Ich bin überzeugt, daß, wenn Du sie kenntest, Ihr Euch viel sein
würdet, aber mit den meisten ihrer Ideen würdest Du doch uneins
sein, wie ich es bin. Schön und gedankenreich findest Du die
Briefe gewiß, obgleich freilich, um ganz zu fühlen, wieviel darin
liegt, man sie eigentlich selbst kennen muß. Denn gerade so, wie
sie schreibt, so denkt, spricht und handelt sie auch. Das Charakte-
ristische in ihren Briefen scheint mir zu sein, die Neuheit und
Kühnheit ihrer Ideenverbindungen, die Originalität, wär’s auch
nur im Ausdruck, die Fülle zuströmender Gedanken, die Tiefe der
Empfindung, die unaufhaltbare Lebhaftigkeit und die innige Ver-
webung der Empfindung und des Räsonnements. Immer geht
sie von Empfindung aus und kommt immer auf Räsonnement
zurück. Die höchste Güte des Herzens ist unverkennbar. »Ich
möchte einem Gott glauben, um für andre zu bitten!« welch ein
Gedanke voll der reinsten Liebe. Und diese Güte kontrastiert so
herrlich mit der Stärke, womit sie so viele Leiden trägt, die sie
drücken.
Ihre Religionsmeinungen sind ganz verschieden von den
Deinen, aber sie sind in ihr wahr, nicht angenommen. Es ist doch
ein herrlicher Gedanke: »Ich fürchte, dem Herzen möchte Gott selbst
nicht genügen, das unter Menschen nichts Göttliches fand.« Wie
kurz und klar darin der Gedanke liegt, den man durch ganze Bücher
ausgedehnt findet, daß der Gott, den wir erkennen, ein Ideal
von Vollkommenheit ist, zu dem wir uns von der Vollkommenheit
emporschwingen, die wir unter Menschen finden.

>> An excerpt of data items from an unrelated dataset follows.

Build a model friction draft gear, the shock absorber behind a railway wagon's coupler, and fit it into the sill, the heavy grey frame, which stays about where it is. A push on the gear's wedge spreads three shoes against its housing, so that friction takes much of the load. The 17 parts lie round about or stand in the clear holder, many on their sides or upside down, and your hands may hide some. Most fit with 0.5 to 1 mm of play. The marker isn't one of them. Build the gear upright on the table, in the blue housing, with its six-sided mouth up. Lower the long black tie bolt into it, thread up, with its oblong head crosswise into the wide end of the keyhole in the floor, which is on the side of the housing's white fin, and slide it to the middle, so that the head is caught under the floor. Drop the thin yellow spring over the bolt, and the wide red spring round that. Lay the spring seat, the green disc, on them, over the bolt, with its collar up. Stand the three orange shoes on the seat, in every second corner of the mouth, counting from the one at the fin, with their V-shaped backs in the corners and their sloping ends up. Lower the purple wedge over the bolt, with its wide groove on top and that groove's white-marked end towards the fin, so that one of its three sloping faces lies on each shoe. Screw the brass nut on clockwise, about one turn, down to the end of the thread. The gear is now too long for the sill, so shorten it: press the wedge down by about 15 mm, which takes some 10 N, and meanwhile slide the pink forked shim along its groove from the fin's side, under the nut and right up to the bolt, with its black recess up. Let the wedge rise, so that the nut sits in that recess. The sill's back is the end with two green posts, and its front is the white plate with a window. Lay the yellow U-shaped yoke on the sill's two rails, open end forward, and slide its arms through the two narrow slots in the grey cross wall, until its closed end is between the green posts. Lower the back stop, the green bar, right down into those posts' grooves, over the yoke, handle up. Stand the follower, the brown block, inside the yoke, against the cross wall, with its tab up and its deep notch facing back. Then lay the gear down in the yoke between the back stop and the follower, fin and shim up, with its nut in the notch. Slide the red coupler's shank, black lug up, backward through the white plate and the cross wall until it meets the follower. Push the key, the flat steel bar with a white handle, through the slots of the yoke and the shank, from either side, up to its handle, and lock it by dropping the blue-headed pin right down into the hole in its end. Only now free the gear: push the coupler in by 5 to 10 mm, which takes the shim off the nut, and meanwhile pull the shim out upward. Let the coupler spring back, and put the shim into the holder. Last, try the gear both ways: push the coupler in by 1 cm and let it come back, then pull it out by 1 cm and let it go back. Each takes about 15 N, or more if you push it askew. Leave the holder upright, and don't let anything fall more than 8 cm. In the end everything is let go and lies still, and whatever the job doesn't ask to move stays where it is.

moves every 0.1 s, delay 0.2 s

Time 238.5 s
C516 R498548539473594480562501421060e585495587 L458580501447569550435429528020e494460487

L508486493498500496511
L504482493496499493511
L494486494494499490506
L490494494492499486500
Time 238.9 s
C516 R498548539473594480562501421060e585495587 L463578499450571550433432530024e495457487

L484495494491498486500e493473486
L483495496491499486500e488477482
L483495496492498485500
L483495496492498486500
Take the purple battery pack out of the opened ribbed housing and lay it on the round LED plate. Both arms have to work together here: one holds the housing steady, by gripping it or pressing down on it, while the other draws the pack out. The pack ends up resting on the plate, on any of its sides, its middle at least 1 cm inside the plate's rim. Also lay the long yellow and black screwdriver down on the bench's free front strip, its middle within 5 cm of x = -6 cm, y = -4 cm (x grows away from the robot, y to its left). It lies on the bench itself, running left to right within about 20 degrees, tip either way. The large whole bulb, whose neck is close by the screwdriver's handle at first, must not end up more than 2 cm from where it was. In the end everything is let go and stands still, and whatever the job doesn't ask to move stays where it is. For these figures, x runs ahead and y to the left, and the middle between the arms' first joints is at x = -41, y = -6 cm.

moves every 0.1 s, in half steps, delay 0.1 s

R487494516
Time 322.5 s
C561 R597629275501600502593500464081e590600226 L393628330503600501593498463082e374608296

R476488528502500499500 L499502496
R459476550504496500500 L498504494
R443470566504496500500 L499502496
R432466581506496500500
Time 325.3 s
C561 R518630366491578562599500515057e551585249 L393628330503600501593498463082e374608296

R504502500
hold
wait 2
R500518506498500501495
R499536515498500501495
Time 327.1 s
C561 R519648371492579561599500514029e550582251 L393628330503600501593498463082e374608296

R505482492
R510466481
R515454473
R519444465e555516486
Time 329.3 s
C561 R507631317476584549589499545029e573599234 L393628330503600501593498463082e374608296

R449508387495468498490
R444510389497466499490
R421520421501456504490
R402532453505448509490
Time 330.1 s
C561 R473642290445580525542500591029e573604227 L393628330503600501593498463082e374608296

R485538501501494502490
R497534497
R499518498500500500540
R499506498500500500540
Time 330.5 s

Lache über meinen Enthusiasmus, aber ich gestehe es Dir,
die Frau — ich sah sie vier Tage lang den ganzen Tag im kleinsten
Detail ihres häuslichen Lebens — hat einen großen Eindruck auf
mich gemacht, doch mehr der Bewunderung, als der Liebe.
Noch eins, die Madame Heine, gegen die sie ein paarmal
spricht, ist ihre Stiefmutter.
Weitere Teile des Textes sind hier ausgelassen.